Load balancing is a function of task granularity. The larger the granularity, the longer it takes to fill up the pipeline, i.e. for the trigger produced by the first process in the chain to propagate to the last process, thereby keeping some of the processes waiting. However, too fine a granularity may increase interaction overheads because processes will need to interact to receive fresh data after smaller pieces of computation. The most common interaction reduction technique applicable to this model is overlapping interaction with computation.
An example of a two-dimensional pipeline is the parallel LU factorization algorithm, which is discussed in detail in Section 8.3.1.
3.6.6 Hybrid Models
In some cases, more than one model may be applicable to the problem at hand, resulting in a hybrid algorithm model.
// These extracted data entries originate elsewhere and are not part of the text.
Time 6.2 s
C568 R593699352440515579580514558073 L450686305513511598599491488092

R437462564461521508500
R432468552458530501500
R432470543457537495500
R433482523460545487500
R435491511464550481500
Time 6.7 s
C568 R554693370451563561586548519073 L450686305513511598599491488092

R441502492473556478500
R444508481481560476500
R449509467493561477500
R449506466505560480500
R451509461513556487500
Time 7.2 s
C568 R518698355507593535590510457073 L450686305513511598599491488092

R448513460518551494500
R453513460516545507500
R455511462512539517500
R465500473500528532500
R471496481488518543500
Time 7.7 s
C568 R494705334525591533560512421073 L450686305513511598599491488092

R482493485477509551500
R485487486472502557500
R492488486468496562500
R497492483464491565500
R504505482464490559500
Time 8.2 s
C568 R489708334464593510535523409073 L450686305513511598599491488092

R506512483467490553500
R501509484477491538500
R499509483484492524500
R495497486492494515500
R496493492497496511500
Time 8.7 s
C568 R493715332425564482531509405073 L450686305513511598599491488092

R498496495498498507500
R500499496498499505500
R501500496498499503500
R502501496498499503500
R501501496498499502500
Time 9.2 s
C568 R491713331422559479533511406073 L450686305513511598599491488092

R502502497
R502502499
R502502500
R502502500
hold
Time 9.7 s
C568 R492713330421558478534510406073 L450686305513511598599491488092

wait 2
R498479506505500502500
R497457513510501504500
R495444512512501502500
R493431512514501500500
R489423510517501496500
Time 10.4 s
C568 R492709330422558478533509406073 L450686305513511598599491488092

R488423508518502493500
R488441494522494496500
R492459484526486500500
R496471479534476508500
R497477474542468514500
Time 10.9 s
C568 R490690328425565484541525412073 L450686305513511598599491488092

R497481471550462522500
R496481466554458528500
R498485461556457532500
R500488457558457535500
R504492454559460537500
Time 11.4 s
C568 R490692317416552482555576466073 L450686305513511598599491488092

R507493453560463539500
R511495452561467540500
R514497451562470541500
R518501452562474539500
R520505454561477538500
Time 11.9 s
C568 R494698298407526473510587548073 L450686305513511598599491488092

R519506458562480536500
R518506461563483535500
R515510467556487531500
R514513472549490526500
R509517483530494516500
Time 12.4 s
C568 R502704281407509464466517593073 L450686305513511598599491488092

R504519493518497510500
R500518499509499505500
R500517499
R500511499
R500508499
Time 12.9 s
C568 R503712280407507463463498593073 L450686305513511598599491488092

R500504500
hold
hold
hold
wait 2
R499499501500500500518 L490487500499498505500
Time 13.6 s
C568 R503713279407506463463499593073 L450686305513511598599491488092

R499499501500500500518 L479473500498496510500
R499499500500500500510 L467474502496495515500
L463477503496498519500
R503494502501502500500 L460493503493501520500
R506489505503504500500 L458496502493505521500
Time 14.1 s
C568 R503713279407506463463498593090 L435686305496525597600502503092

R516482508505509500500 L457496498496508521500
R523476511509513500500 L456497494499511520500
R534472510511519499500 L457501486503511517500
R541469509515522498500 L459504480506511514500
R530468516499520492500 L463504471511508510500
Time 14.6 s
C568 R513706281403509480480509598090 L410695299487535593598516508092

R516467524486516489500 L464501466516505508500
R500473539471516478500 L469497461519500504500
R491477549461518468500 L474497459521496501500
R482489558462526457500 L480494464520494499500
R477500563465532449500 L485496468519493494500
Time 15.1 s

A hybrid model may be composed either of multiple models applied hierarchically or multiple models applied sequentially to different phases of a parallel algorithm. In some cases, an algorithm formulation may have characteristics of more than one algorithm model. For instance, data may flow in a pipelined manner in a pattern guided by a task-dependency graph. In another scenario, the major computation may be described by a task-dependency graph, but each node of the graph may represent a supertask comprising multiple subtasks that may be suitable for data-parallel or pipelined parallelism. Parallel quicksort (Sections 3.2.5 and 9.4.1) is one of the applications for which a hybrid model is ideally suited.